Since our atelier, led by Teymur Rzayev, is a space for many talented climate change artists and interesting artwork, next I curated Atelier Teymur Rzayev’s First Digital Climate Change Art Show, with five paintings that were acknowledged in six international art contests. As I reported for the ClimateCultures Quarantine Connection series, I initially planned our group show to take place at the Balat Culture Center in Istanbul. However, due to Covid-19 social distancing rules, it was cancelled at the last moment. Therefore, I had to quickly switch to launching a digital art show with the assistance of Cem Ustuner, the owner of Pinelo Art Gallery, so it could reach global viewers. Our group show was registered as UN Environment, Ocean and Desertification Days digital events and it received a favourable art review; it got ample international press and was published by the Jockey Club Museum of Climate Change, Hong Kong.

Clean Air

The good reception of this show encouraged me to continue curating ten, and participating in seven, climate change and Covid-19 themed art shows: four group, and three solo. These were published by the Jockey Club Museum of Climate Change Hong Kong, Climate Museum UK and over 160 museums, culture ministries and NGOs in over 40 countries around the world. I am pleased to share these art shows here today, to commemorate UK’s largest air pollution campaign: National Clean Air Day, which was launched in 2017. While this is normally celebrated on the third Thursday in June, due to Covid-19 this year Clean Air Day is celebrated digitally on 8th October in the UK.

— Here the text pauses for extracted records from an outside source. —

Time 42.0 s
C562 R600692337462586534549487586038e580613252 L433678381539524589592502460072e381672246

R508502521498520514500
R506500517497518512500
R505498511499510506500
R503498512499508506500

Encouraged by the increasing interest of the international community in clean air, and emphasising the need to make further efforts to improve air quality, including reducing air pollution to protect human health, the UN General Assembly decided to designate 7th September as the International Day of Clean Air for Blue Skies, which was celebrated digitally for the first time this year around the globe with the highest level of participation from the UN — and Turkey’s Ministry of Environment and Urbanization, where Professor Mehmet Emin Birpınar, Deputy Minister, explained that “the coronavirus pandemic has shown the importance of clean air all over the world.”

But the largest ever global Climate Ambition Alliance — launched in 2019 and representing 452 cities (including London and New York City), 22 regions in 120 countries, 1,101 businesses, 45 of the biggest investors, and 549 universities — is the ‘Race To Zero’ campaign. It rallies leadership and support from businesses, cities, regions, investors for a healthy, resilient, zero-carbon recovery ahead of COP26, where governments must strengthen their contributions to the Paris Agreement, achieving net-zero carbon emissions by 2050 at the latest.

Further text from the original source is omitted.